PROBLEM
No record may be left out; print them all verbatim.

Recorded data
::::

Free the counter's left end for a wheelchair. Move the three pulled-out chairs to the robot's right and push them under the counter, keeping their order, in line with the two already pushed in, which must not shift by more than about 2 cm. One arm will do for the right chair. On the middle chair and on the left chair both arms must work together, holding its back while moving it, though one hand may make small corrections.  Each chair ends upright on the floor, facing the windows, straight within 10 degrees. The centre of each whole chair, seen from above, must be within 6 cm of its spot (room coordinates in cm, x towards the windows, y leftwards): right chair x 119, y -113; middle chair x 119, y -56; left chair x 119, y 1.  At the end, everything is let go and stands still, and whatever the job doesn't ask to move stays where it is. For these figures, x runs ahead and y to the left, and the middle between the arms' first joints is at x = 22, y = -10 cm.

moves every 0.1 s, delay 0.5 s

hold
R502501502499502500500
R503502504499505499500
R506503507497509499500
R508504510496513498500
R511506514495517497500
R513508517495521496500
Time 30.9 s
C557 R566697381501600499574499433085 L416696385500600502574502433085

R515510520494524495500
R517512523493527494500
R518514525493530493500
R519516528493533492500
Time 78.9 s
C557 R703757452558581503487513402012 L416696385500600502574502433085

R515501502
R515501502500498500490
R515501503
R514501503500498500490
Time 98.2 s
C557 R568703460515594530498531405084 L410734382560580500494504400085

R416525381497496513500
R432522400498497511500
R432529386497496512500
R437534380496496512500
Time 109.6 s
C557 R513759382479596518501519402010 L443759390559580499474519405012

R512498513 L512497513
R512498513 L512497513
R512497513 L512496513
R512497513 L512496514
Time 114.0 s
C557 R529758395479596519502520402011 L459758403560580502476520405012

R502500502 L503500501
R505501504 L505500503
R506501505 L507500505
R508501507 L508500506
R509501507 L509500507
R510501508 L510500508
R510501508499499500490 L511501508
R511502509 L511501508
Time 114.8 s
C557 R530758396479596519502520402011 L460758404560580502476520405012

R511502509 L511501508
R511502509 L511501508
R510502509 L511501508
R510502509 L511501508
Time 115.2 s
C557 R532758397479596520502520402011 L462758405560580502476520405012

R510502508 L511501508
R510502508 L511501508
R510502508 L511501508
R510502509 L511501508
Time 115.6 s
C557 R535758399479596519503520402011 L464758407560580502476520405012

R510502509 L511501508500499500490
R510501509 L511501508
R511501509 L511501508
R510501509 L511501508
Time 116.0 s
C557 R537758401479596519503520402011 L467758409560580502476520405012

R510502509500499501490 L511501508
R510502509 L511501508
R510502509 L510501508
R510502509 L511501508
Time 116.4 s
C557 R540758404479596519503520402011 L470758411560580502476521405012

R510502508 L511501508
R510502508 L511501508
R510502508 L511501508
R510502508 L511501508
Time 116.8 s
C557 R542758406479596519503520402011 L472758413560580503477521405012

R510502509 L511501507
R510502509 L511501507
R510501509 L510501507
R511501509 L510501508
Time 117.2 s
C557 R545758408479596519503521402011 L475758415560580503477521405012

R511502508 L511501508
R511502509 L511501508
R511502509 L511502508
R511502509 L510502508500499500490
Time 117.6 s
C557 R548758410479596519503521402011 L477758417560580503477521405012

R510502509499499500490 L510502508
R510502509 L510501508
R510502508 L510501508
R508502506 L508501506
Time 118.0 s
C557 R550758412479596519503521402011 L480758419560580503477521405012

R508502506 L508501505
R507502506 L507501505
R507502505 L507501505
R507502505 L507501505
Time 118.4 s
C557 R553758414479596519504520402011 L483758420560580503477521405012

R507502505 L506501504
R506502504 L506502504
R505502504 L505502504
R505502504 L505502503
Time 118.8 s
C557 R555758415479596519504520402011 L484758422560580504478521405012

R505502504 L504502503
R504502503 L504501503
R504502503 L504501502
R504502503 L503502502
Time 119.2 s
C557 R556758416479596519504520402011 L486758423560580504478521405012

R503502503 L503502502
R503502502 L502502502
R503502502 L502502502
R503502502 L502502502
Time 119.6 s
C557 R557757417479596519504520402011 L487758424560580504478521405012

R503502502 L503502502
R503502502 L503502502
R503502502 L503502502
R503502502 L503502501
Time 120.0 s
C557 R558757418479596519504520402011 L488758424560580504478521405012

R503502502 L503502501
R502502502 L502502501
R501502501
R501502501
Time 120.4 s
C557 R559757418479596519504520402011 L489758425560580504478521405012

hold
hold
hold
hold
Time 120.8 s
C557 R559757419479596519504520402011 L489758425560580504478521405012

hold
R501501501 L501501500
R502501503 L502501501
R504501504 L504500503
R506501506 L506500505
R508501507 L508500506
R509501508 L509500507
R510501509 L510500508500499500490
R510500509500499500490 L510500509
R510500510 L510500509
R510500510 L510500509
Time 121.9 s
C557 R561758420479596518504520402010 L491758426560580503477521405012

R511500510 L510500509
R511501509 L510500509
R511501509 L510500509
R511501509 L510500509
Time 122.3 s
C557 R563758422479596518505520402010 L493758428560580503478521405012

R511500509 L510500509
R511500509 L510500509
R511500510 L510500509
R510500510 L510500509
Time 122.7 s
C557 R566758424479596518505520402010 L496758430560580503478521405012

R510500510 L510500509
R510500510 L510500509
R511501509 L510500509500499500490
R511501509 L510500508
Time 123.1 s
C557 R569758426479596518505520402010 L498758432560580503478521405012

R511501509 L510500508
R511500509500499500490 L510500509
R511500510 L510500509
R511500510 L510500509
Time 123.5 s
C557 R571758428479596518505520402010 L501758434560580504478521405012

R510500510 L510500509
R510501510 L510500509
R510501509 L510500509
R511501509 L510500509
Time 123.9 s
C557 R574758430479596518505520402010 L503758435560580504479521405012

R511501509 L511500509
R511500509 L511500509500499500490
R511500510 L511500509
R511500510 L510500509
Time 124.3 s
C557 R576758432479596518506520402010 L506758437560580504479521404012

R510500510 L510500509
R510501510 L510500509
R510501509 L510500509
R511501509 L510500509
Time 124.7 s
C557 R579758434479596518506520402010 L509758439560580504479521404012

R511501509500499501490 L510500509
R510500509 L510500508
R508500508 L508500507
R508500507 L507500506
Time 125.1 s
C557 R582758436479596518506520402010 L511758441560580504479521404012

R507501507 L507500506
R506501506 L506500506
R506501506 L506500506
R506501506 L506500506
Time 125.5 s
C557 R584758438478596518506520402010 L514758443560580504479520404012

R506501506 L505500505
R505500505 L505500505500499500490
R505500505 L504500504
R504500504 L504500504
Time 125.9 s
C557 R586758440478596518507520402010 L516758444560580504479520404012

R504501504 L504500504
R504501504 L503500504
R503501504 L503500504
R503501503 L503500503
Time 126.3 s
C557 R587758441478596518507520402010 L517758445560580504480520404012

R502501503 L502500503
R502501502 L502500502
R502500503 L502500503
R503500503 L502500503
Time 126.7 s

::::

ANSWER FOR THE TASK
Free the counter's left end for a wheelchair. Move the three pulled-out chairs to the robot's right and push them under the counter, keeping their order, in line with the two already pushed in, which must not shift by more than about 2 cm. One arm will do for the right chair. On the middle chair and on the left chair both arms must work together, holding its back while moving it, though one hand may make small corrections.  Each chair ends upright on the floor, facing the windows, straight within 10 degrees. The centre of each whole chair, seen from above, must be within 6 cm of its spot (room coordinates in cm, x towards the windows, y leftwards): right chair x 119, y -113; middle chair x 119, y -56; left chair x 119, y 1.  At the end, everything is let go and stands still, and whatever the job doesn't ask to move stays where it is. For these figures, x runs ahead and y to the left, and the middle between the arms' first joints is at x = 22, y = -10 cm.

moves every 0.1 s, delay 0.5 s

hold
R502501502499502500500
R503502504499505499500
R506503507497509499500
R508504510496513498500
R511506514495517497500
R513508517495521496500
Time 30.9 s
C557 R566697381501600499574499433085 L416696385500600502574502433085

R515510520494524495500
R517512523493527494500
R518514525493530493500
R519516528493533492500
Time 78.9 s
C557 R703757452558581503487513402012 L416696385500600502574502433085

R515501502
R515501502500498500490
R515501503
R514501503500498500490
Time 98.2 s
C557 R568703460515594530498531405084 L410734382560580500494504400085

R416525381497496513500
R432522400498497511500
R432529386497496512500
R437534380496496512500
Time 109.6 s
C557 R513759382479596518501519402010 L443759390559580499474519405012

R512498513 L512497513
R512498513 L512497513
R512497513 L512496513
R512497513 L512496514
Time 114.0 s
C557 R529758395479596519502520402011 L459758403560580502476520405012

R502500502 L503500501
R505501504 L505500503
R506501505 L507500505
R508501507 L508500506
R509501507 L509500507
R510501508 L510500508
R510501508499499500490 L511501508
R511502509 L511501508
Time 114.8 s
C557 R530758396479596519502520402011 L460758404560580502476520405012

R511502509 L511501508
R511502509 L511501508
R510502509 L511501508
R510502509 L511501508
Time 115.2 s
C557 R532758397479596520502520402011 L462758405560580502476520405012

R510502508 L511501508
R510502508 L511501508
R510502508 L511501508
R510502509 L511501508
Time 115.6 s
C557 R535758399479596519503520402011 L464758407560580502476520405012

R510502509 L511501508500499500490
R510501509 L511501508
R511501509 L511501508
R510501509 L511501508
Time 116.0 s
C557 R537758401479596519503520402011 L467758409560580502476520405012

R510502509500499501490 L511501508
R510502509 L511501508
R510502509 L510501508
R510502509 L511501508
Time 116.4 s
C557 R540758404479596519503520402011 L470758411560580502476521405012

R510502508 L511501508
R510502508 L511501508
R510502508 L511501508
R510502508 L511501508
Time 116.8 s
C557 R542758406479596519503520402011 L472758413560580503477521405012

R510502509 L511501507
R510502509 L511501507
R510501509 L510501507
R511501509 L510501508
Time 117.2 s
C557 R545758408479596519503521402011 L475758415560580503477521405012

R511502508 L511501508
R511502509 L511501508
R511502509 L511502508
R511502509 L510502508500499500490
Time 117.6 s
C557 R548758410479596519503521402011 L477758417560580503477521405012

R510502509499499500490 L510502508
R510502509 L510501508
R510502508 L510501508
R508502506 L508501506
Time 118.0 s
C557 R550758412479596519503521402011 L480758419560580503477521405012

R508502506 L508501505
R507502506 L507501505
R507502505 L507501505
R507502505 L507501505
Time 118.4 s
C557 R553758414479596519504520402011 L483758420560580503477521405012

R507502505 L506501504
R506502504 L506502504
R505502504 L505502504
R505502504 L505502503
Time 118.8 s
C557 R555758415479596519504520402011 L484758422560580504478521405012

R505502504 L504502503
R504502503 L504501503
R504502503 L504501502
R504502503 L503502502
Time 119.2 s
C557 R556758416479596519504520402011 L486758423560580504478521405012

R503502503 L503502502
R503502502 L502502502
R503502502 L502502502
R503502502 L502502502
Time 119.6 s
C557 R557757417479596519504520402011 L487758424560580504478521405012

R503502502 L503502502
R503502502 L503502502
R503502502 L503502502
R503502502 L503502501
Time 120.0 s
C557 R558757418479596519504520402011 L488758424560580504478521405012

R503502502 L503502501
R502502502 L502502501
R501502501
R501502501
Time 120.4 s
C557 R559757418479596519504520402011 L489758425560580504478521405012

hold
hold
hold
hold
Time 120.8 s
C557 R559757419479596519504520402011 L489758425560580504478521405012

hold
R501501501 L501501500
R502501503 L502501501
R504501504 L504500503
R506501506 L506500505
R508501507 L508500506
R509501508 L509500507
R510501509 L510500508500499500490
R510500509500499500490 L510500509
R510500510 L510500509
R510500510 L510500509
Time 121.9 s
C557 R561758420479596518504520402010 L491758426560580503477521405012

R511500510 L510500509
R511501509 L510500509
R511501509 L510500509
R511501509 L510500509
Time 122.3 s
C557 R563758422479596518505520402010 L493758428560580503478521405012

R511500509 L510500509
R511500509 L510500509
R511500510 L510500509
R510500510 L510500509
Time 122.7 s
C557 R566758424479596518505520402010 L496758430560580503478521405012

R510500510 L510500509
R510500510 L510500509
R511501509 L510500509500499500490
R511501509 L510500508
Time 123.1 s
C557 R569758426479596518505520402010 L498758432560580503478521405012

R511501509 L510500508
R511500509500499500490 L510500509
R511500510 L510500509
R511500510 L510500509
Time 123.5 s
C557 R571758428479596518505520402010 L501758434560580504478521405012

R510500510 L510500509
R510501510 L510500509
R510501509 L510500509
R511501509 L510500509
Time 123.9 s
C557 R574758430479596518505520402010 L503758435560580504479521405012

R511501509 L511500509
R511500509 L511500509500499500490
R511500510 L511500509
R511500510 L510500509
Time 124.3 s
C557 R576758432479596518506520402010 L506758437560580504479521404012

R510500510 L510500509
R510501510 L510500509
R510501509 L510500509
R511501509 L510500509
Time 124.7 s
C557 R579758434479596518506520402010 L509758439560580504479521404012

R511501509500499501490 L510500509
R510500509 L510500508
R508500508 L508500507
R508500507 L507500506
Time 125.1 s
C557 R582758436479596518506520402010 L511758441560580504479521404012

R507501507 L507500506
R506501506 L506500506
R506501506 L506500506
R506501506 L506500506
Time 125.5 s
C557 R584758438478596518506520402010 L514758443560580504479520404012

R506501506 L505500505
R505500505 L505500505500499500490
R505500505 L504500504
R504500504 L504500504
Time 125.9 s
C557 R586758440478596518507520402010 L516758444560580504479520404012

R504501504 L504500504
R504501504 L503500504
R503501504 L503500504
R503501503 L503500503
Time 126.3 s
C557 R587758441478596518507520402010 L517758445560580504480520404012

R502501503 L502500503
R502501502 L502500502
R502500503 L502500503
R503500503 L502500503
Time 126.7 s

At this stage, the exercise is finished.